Hay una diferencia entre saber que la Treixadura es la uva blanca reina del Ribeiro y ser capaz de recordarlo cuando alguien te lo pregunta en frío. Leer sobre vinos es placentero pero resbaladizo. La trivia fuerza otra cosa: recuperar, no reconocer. Y eso, resulta, es lo que hace que algo se quede.
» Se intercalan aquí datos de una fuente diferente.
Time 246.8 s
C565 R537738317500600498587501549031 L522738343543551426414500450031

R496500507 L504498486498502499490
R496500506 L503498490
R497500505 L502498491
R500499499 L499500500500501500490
De ahí nació el juego. No para sustituir ninguna guía ni ninguna cata. Para que el conocimiento que ya tienes se consolide de una forma que no parezca un estudio.
Lo que hay dentro
España tiene más de 70 Denominaciones de Origen vinícolas. Cada una con su carácter, su suelo, sus uvas, su historia. He construido 50 preguntas por DO organizadas en seis territorios:
- Las uvas: variedades autóctonas, sus parentescos, lo que aportan al vino
- La geografía: provincias, ríos, altitudes, orientaciones de ladera
- El proceso: cómo se elabora, cómo envejece, qué técnicas definen a cada zona
- Los tipos: si produce rosados, tintos, generosos, espumosos o todo a la vez
- El terroir: el suelo, el clima, la influencia del Atlántico o el Mediterráneo
- La cultura: historia, hitos, lo que hace singular a cada denominación
Con 29 DOs activas hay más de 1.400 preguntas jugables. Y quedan otras 24 por añadir.
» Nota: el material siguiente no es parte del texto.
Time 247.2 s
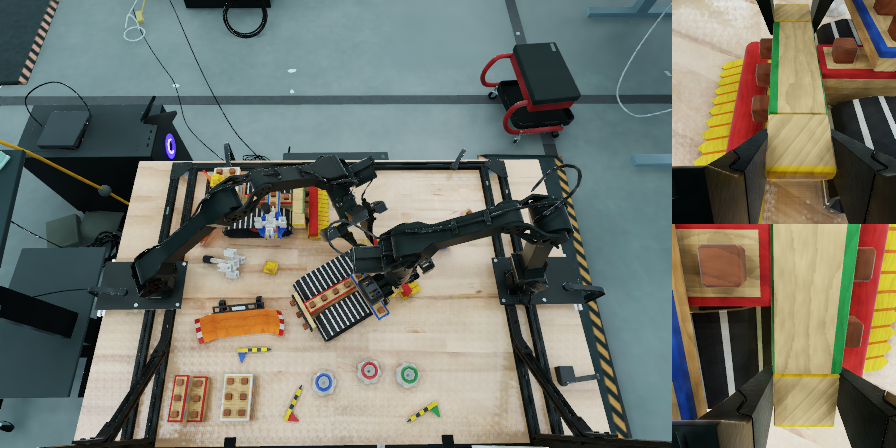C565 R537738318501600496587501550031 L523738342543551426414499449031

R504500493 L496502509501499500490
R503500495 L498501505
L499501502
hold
Cómo entra la inteligencia artificial
Aquí es donde la cosa se pone interesante. Generar 50 preguntas rigurosas por denominación —con cuatro opciones plausibles, una pista que no revele la respuesta y tres niveles de dificultad— es un trabajo que combina conocimiento enológico con una capacidad de síntesis enorme. No podría haberlo hecho en tiempo razonable sin ayuda.
Le pedí a Claude —una IA de Anthropic— que generara las preguntas DO por DO, dándole contexto preciso sobre cada zona: el suelo de llicorella del Priorat, el clima oceánico de las Rías Baixas, el sistema de crianza en soleras del Jerez. La IA absorbe ese contexto y construye preguntas que, en su mayoría, son correctas y bien calibradas.
En su mayoría. Antes de publicar cualquier lote, hay revisión humana. Las preguntas ambiguas, las que tienen la respuesta incorrecta o las que son demasiado oscuras para ser útiles, se descartan o se reescriben. La IA acelera. El criterio lo pone quien conoce el vino.
El momento que roza la alquimia
Las imágenes de cada DO las genera también una IA —en este caso Leonardo, entrenada en fotografía de paisajes. Pero no le digo “dame una foto de un viñedo”. Le describo el paisaje concreto: las vides centenarias de Toro sobre arenas francas y clima continental extremo, los bancales volcánicos de Tacoronte con el Teide al fondo, los viñedos en altura de la Sierra de Gredos con niebla atlántica al amanecer.
La IA nunca ha estado en ninguno de esos sitios. Pero cuando el prompt es lo suficientemente preciso, lo que devuelve tiene algo de verdad. No es la foto real del viñedo —es algo más parecido a un sueño bien informado sobre él. Hay denominaciones cuya imagen generada te hace querer visitar el lugar aunque ya lo conozcas. Eso no lo esperaba.
El jugador como guardián de la calidad
La IA se equivoca. El vino es un territorio donde los detalles técnicos importan: una variedad mal atribuida, una fecha incorrecta, un matiz de elaboración que no cuadra. Quien juega y conoce la denominación lo nota antes que nadie.
Por eso el juego tiene un botón discreto en cada pregunta para reportar errores. Cuando alguien lo usa, explica qué falla y el reporte llega a un segundo sistema automático —otro modelo de IA, Gemini— que evalúa si la pregunta tiene realmente un problema o no.
Dos IAs distintas, con criterios distintos, revisando el mismo dato. Y encima el jugador que las auditó a las dos sin saberlo. Es el control de calidad más extraño que he montado, pero funciona.
Lo que revela lo que se falla
Hay preguntas que casi todo el mundo acierta. Y hay preguntas —especialmente las de uvas autóctonas minoritarias— que generan fallos repetidos. La Rufete en Arribes, la Trepat en Conca de Barberà, el Hondarrabi Beltza en el Txakoli. Esos patrones dicen algo útil: dónde están las lagunas reales, las que ninguna lectura casual ha llegado a tapar todavía.
Si quieres probarlo: trivia.bajovelo.com.
Ah, y este post también lo ha escrito una IA. Yo di las instrucciones, marqué el tono, corregí el rumbo. Claude hizo el resto. Como todo lo demás en este proyecto: la batuta es mía, la orquesta es artificial.